If there is any part of being an IT professional that I actively dislike it is the need to know the intricacies of how various vendors license their software products. As bad as it was when I was a “Geek of Many Hats” back when I used to work in the SMB space, believe me or not its even worse in the Service Provider space. This is because when I typically have to get involved with licensing questions or tasks it’s because something has gone sideways for a customer organization or they are wanting to do “creative” things with their licensing dollars. I get it, I really do, I used to be there and you have to get as much out of every budget dollar you possibly can because with “Enterprise IT” at any scale those licensing spends usually equate to efficencies or compliance check boxes, not products sold on a linear line like it is in other scenarios.
That said today I have the joy of trying to clean up after a human error situation with Veeam Backup for O365. Now while many of you may know and/or love this product in a one off scenario where the only organization you are protecting is your own VBO is also considered a Service Provider product where the software at scale such as at iland. While it is good for this, it’s a whole different world when you need to architect solutions where many organizations will share the same backup infrastructure and then be billed for just their use. In this case we have a situation where a customer has licensed a very small subset of their much larger overall Office365 organization for backup, but through any number of ways a job was created that captured the entire organization. This resulted in the given server pulling almost twice as many licensed users as the license file allows, so yeah, good times.

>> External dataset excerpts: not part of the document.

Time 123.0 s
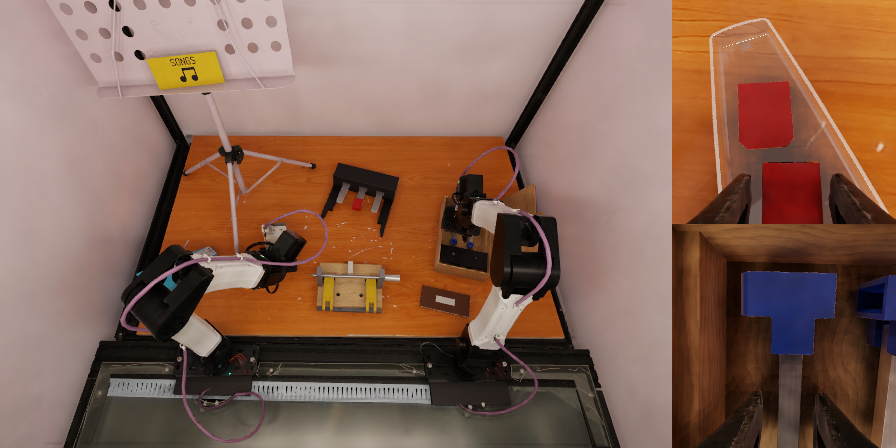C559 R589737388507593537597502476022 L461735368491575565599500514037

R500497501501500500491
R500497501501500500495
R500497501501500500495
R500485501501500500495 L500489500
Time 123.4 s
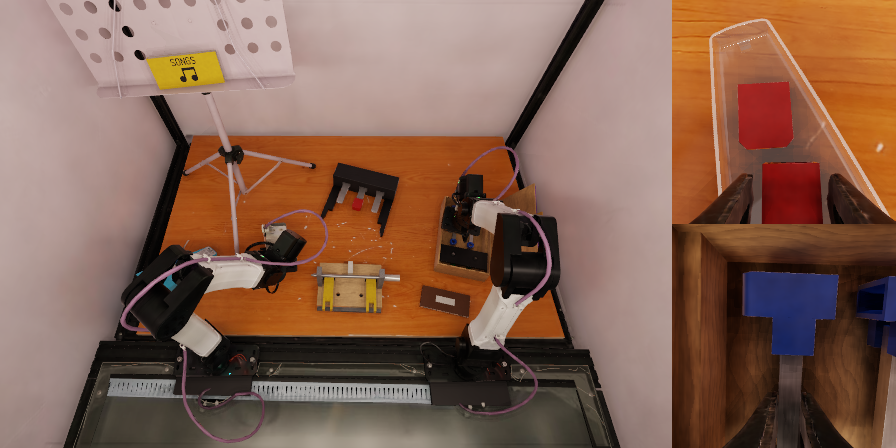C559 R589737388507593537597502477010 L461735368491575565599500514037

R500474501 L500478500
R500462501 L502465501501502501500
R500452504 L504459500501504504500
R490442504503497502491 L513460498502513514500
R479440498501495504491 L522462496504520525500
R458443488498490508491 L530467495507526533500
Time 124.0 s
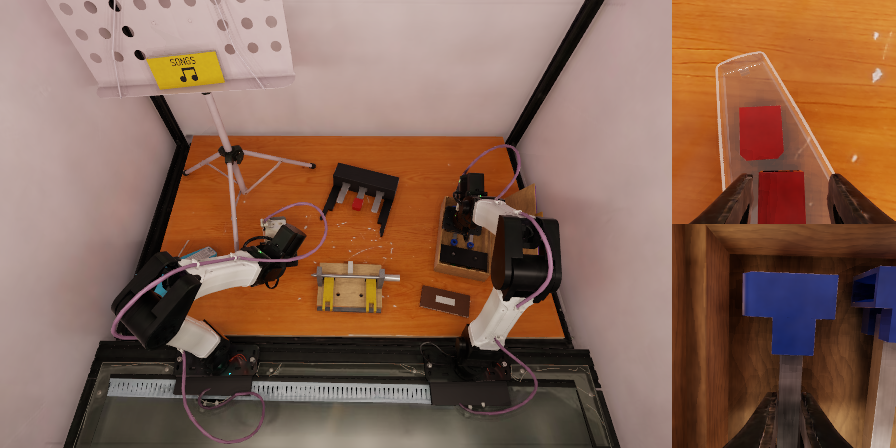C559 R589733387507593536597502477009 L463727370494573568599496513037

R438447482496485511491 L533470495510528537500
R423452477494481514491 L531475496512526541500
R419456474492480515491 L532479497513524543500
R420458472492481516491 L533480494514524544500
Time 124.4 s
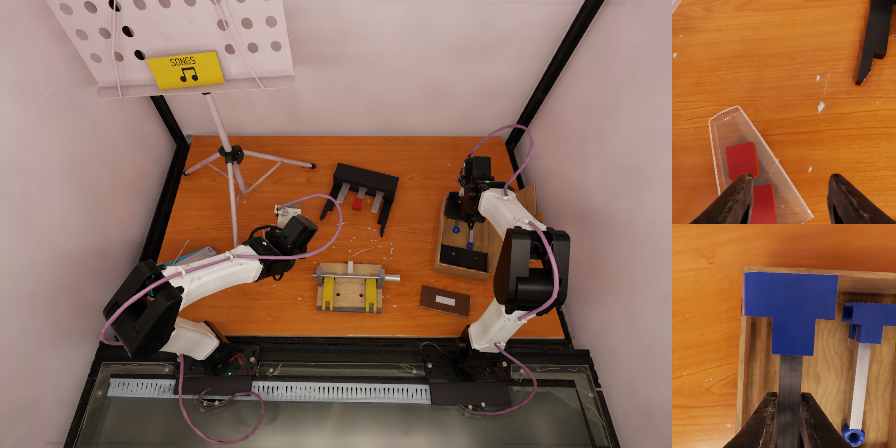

Now when talking about Veeam licensing in regards to how it is determined that a given user should be allotted a licensed seat it is based off of a) backup data existing on disk (or in objects) and b) actively being a part of backup jobs. Both of these situations need to be cleared up before you can begin to actually remove licenses from users. Unfortunately aside from actually deleting the jobs (which does not have an option to delete the data under it) very little of this process can be done in the UI, it has to be done via Powershell. That said, here’s the basic process for purging all data related to a given organization. If you need to be more fine tuned that that let me know and I’ll write that up as well.
This tutorial assumes that you are not sharing named repositories between tenant organizations. If you are doing that PLEASE CONSIDER THIS A GOOD TIME TO RETHINK THAT DECISION. Let me just say from experience it’s bad man, it’s bad. If you need to do this with a shared repository I would recommend you give the fine folks at Veeam support a call and have them assist you.

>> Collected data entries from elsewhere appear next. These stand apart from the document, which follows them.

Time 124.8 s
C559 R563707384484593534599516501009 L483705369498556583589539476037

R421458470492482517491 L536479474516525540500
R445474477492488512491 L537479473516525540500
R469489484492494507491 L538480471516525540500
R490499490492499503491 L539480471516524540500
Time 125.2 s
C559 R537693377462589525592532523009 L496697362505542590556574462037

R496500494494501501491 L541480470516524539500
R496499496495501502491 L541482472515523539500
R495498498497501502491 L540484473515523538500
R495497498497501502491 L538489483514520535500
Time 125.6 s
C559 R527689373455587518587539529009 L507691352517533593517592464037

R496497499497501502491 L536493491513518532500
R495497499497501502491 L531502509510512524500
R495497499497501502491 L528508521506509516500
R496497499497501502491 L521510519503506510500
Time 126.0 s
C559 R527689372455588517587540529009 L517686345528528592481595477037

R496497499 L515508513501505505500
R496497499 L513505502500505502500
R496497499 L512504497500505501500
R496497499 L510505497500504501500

- Remove the jobs associated to a given organization. This should be simple enough as selecting the organization in VBO, then selecting all jobs within, right click delete.
- Next we need to ensure that all data associated with the given organization is being purged. Luckily Niels Englen has a handy script up on VeeamHub called VBO-ClearRepo.ps1 that will take a given repo name and purge all data from it. You should be able to take this and just feed it all the repositories that are relevant over and over again and it will purge the data.
- Finally we need to go through and verify that all the licenses have been removed for a given organization. If the organization is of any size this is most likely not been cleaned out and will necessitate you manually doing so. Luckily it can be done in a relatively easy manner with this:
Specify the organization to set scope
$org = Get-VBOOrganization -Name "myawesomeorg.onmicrosoft.com"
#Get a count of how many mailboxes are involved before
Get-VBOLicensedUser -organization $org | measure
#Purge all users for our given organization
Get-VBOLicensedUser -organization $org | Remove-VBOLicensedUser
In my experiences this last cmdlet can take quite a while to run; for larger organizations I’m seeing a run rate of 10 licenses per minute but your mileage may vary. There is most likely a faster way to do it but would probably involve hacking on the Config DB something that should never be tried alone but that’s up to your scenario.